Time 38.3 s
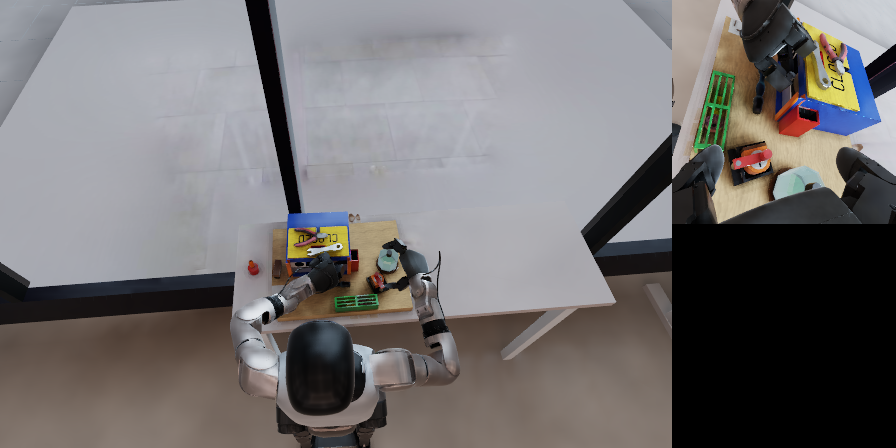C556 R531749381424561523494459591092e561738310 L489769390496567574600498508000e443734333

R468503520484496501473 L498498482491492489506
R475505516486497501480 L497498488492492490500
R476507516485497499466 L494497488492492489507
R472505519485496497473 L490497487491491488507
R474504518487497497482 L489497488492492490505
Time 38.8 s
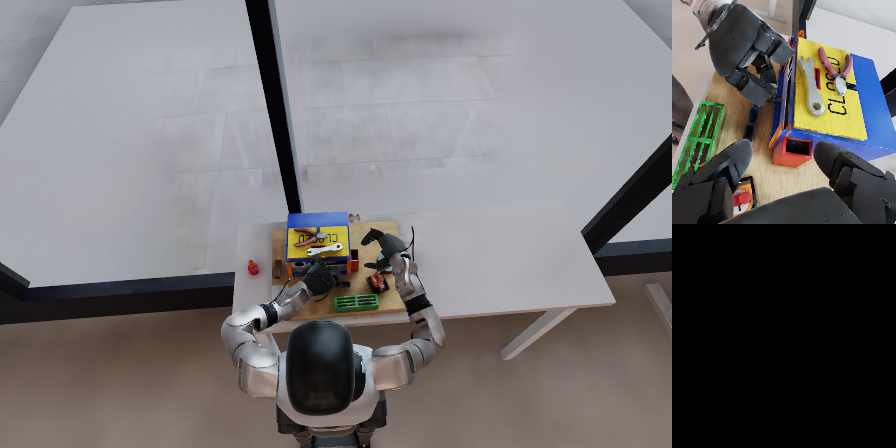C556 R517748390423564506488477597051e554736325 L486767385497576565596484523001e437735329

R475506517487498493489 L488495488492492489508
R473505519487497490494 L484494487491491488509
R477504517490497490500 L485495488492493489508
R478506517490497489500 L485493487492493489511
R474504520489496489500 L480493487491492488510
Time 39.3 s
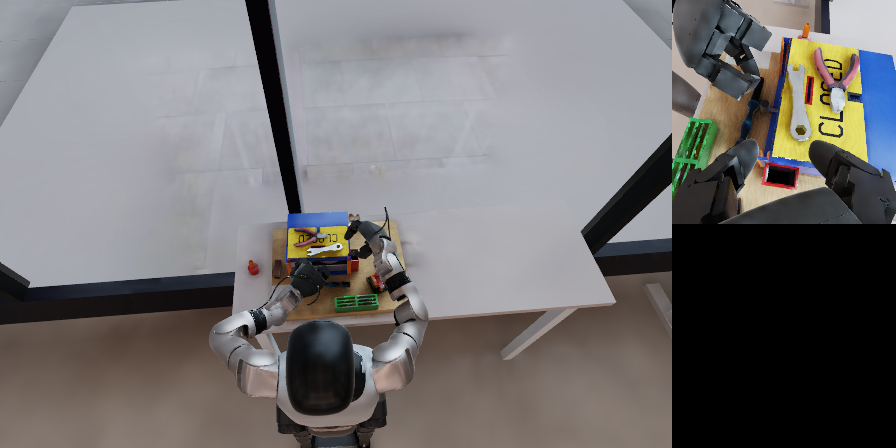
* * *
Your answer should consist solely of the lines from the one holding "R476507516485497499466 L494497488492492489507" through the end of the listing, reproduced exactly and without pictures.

R476507516485497499466 L494497488492492489507
R472505519485496497473 L490497487491491488507
R474504518487497497482 L489497488492492490505
Time 38.8 s
C556 R517748390423564506488477597051e554736325 L486767385497576565596484523001e437735329

R475506517487498493489 L488495488492492489508
R473505519487497490494 L484494487491491488509
R477504517490497490500 L485495488492493489508
R478506517490497489500 L485493487492493489511
R474504520489496489500 L480493487491492488510
Time 39.3 s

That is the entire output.